The Hindu world view spread eastward from India into Thailand carrying its sensuous vision of a despotic god-king who squandered vast amounts of the national wealth on palaces, harems, and personal monuments. All authority radiated from his divine, sexually potent being, and his oppressively conspicuous consumption was but further proof of his divine right to power.

After a thousand years of Chinese military occupation, Vietnam bad absorbed its northern neighbor's Confucian ideal of meritocratic government: welleducated, carefully selected mandarins were given a high degree of independent administrative authority but were expected to adhere to rigid standards of ethical behavior. While the imperial court frequently violated Confucian ethics by selling offices to unqualified candidates, the Emperor himself remained piously unaware while such men exploited the people in order to make a return on their investment.

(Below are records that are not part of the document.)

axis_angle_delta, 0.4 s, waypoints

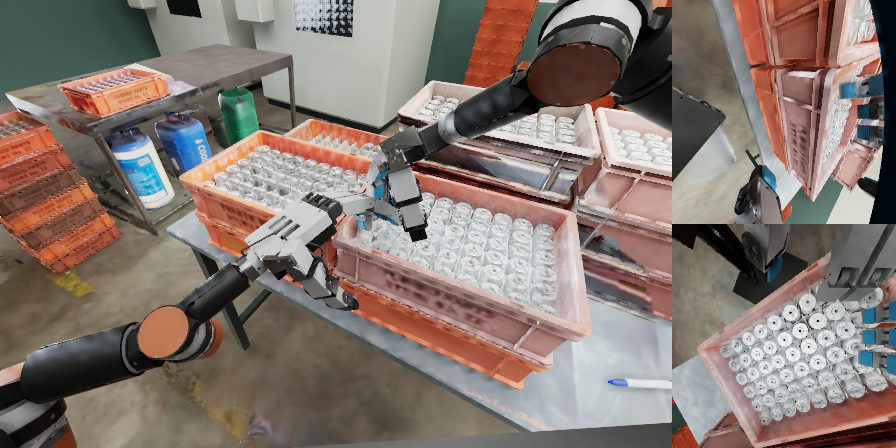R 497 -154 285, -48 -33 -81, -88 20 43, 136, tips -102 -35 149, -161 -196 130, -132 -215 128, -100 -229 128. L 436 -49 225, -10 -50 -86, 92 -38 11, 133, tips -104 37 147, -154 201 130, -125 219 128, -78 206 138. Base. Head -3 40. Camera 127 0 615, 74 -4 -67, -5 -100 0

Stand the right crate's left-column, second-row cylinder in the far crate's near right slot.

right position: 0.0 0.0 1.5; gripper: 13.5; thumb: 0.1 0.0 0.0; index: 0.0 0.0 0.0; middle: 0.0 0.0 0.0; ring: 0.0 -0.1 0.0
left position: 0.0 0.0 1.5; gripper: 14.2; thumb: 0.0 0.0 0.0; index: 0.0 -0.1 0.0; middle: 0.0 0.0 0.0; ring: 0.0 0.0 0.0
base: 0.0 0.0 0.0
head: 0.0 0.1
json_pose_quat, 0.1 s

Although Chinese and Indian influence spread across the lowland plains of Vietnam and Thailand, the remote mountain regions of Laos and the Burmese Shan States remained less susceptible to these radically innovative concepts of opulent kingdoms and centralized political power. Laos and the Shan States remained a scattering of minor principalities whose despotic princes and sawbwas usually controlled little more than a single highland valley. Centralized power went no further than loosely organized, feudal federations or individualy powerful fiefdoms that annexed a few neighboring valleys.

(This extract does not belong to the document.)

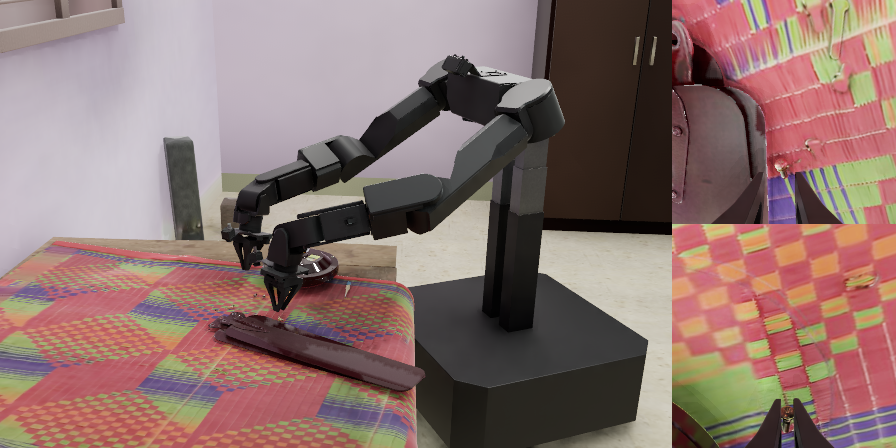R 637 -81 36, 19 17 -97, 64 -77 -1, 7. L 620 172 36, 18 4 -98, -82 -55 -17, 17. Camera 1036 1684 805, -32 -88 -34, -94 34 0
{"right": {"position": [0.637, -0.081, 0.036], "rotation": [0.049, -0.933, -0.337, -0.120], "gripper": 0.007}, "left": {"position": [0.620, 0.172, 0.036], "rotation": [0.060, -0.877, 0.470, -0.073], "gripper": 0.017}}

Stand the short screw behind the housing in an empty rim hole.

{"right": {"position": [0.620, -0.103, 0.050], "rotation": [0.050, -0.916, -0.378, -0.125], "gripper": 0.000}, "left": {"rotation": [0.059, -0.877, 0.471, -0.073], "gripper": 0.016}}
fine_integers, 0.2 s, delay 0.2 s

The tenacious survival of these antiquated political structures is largely due to Western intervention in Southeast Asia during the last 150 years. In the midnineteenth century, European gunboats and diplomats broke down the isolationist world view of these traditional states and annexed them into their farflung empires. The European presence brought radical innovations-modern technology, revolutionary political ideas, and unprecedented economic oppression-which released dynamic forces of social change, While the European presence served initially as a catalyst for these changes, their colonial governments were profoundly conservative, and allied themselves with the traditional native elite to suppress these new social forces-labor unions, tenants' unions, and nationalist intellectuals. And when the traditional elite proved unequal to the task, the colonial powers groomed a new commercial or military class to serve their interests. In the process of serving the Europeans, both the traditional elite and the new class acquired a set of values that combined the worst of two worlds. Rejecting both their own traditions of public responsibility and the Western concepts of humanism, these native leaders fused the crass materialism of the West with their own traditions of aristocratic decadence. The result was the systematic corruption that continues to plague Southeast Asia.

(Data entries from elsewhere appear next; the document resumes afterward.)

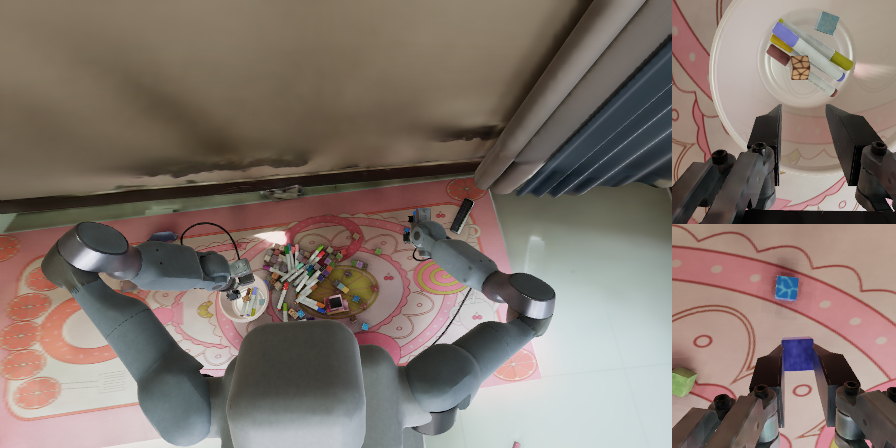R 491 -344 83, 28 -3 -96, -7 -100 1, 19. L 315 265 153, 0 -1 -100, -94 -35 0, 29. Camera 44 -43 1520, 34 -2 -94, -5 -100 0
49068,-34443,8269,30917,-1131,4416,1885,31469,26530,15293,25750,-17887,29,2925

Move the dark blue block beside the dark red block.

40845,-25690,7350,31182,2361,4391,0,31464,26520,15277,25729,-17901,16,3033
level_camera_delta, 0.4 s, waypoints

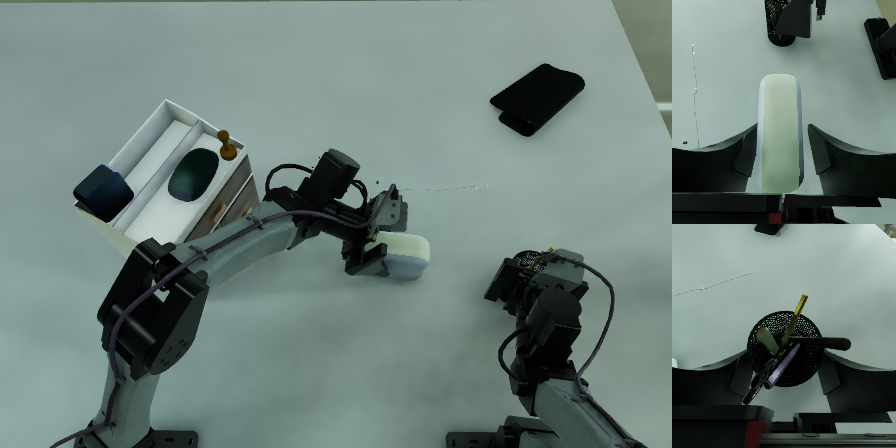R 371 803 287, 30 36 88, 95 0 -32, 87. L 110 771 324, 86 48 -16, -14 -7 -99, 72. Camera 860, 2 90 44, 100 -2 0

The British found the preservation of the Shan State sawbwas an administrative convenience and reversed the trend of gradual integration with greater Burma. Under British rule, the Shan States became autonomous regions and the authority of the reactionary sawbwas was reinforced.

In Laos, after denying the local princes an effective voice in the government of their own country for almost fifty years, the French returned these feudalistic incompetents to power overnight when the First Indochina War made it politically expedient for them to Laotianize.

And as the gathering storm of the Vietnamese revolution forced the French to Vietnamize in the early 1950s, they created a government and an army from the only groups at all sympathetic to the French presence -the French-educated, land-owning families and the Catholic minority. When the Americans replaced the French in Indochina in 1955, they confused progressive reform with communism and proceeded to spend the next seventeen years shoring up these corrupted oligarchies and keeping reform governments out of power.

In Thailand a hundred years of British imperial councilors and twenty-five years of American advisers have given the royal government a certain veneer of technical sophistication, but have prevented the growth of any internal revolutions that might have broken with the traditional patterns of corrupted autocratic government.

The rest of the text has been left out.